Acho que eu consegui repensar, principalmente minha infância, meu passado. Não é um assunto que eu costumo falar pra muita gente, talvez poucas pessoas saibam dessas coisas. Fico feliz de poder dividir isso, não sei qual vai ser a impressão das pessoas que vão assistir isso ou que vão ouvir, mas pra mim é sempre... Quase uma terapia, né, quando você está falando. Algumas coisas você consegue resolver só falando e conseguindo se organizar, então pra mim foi isso. Consegui expor e relembrar alguns aspectos. Mas também me mostra claramente que tem algumas coisas na minha vida que eu não lembro (risos) mais, principalmente coisas muito antigas.
(01:39:01) P/2 – Então, em nome do Museu da Pessoa, a gente agradece a sua entrevista, foi ótima. Muito obrigada!

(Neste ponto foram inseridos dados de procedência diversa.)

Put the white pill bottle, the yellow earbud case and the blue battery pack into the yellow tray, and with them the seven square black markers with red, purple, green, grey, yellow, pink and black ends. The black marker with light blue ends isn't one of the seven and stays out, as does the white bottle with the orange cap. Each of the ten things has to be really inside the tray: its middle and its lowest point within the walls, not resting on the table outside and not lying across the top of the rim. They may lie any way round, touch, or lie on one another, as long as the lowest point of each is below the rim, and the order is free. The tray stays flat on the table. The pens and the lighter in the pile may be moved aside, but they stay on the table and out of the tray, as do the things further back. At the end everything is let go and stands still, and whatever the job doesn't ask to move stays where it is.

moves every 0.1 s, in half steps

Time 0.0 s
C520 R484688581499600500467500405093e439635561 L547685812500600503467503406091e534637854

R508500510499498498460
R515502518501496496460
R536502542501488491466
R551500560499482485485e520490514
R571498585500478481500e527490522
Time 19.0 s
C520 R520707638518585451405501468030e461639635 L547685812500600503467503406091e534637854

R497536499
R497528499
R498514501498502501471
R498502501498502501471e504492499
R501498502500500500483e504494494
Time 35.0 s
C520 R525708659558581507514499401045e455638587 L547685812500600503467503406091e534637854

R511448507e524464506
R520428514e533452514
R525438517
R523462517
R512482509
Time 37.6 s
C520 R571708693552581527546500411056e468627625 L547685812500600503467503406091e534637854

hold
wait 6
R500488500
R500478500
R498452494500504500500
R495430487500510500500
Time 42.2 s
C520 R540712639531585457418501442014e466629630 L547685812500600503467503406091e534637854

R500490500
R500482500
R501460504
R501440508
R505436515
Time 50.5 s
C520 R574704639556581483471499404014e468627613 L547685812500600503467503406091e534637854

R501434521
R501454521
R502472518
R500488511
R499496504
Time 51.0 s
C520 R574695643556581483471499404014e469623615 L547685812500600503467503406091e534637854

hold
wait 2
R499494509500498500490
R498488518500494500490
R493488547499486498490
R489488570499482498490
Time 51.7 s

R – Obrigado, Grazi! Obrigado a vocês e foi um prazer. Acho que fiquei superfeliz quando apareceu essa mensagem, convite. Fiquei até espantado, porque veio do LinkedIn, não é um canal em que normalmente receberia esse tipo de contato. Sei lá, pode vir do Facebook, Instagram, mas achei superlegal e é como eu falei: eu acho que, nos últimos anos, não só [como] questão pessoal, mas uma questão também... Aliás, não só profissional, mas pessoal também, de reconexão e nos últimos dois anos, por causa da pandemia, [foi uma] reconexão até forçada. Isso me deixou muito feliz, foi um prazer e agradeço o convite mais uma vez.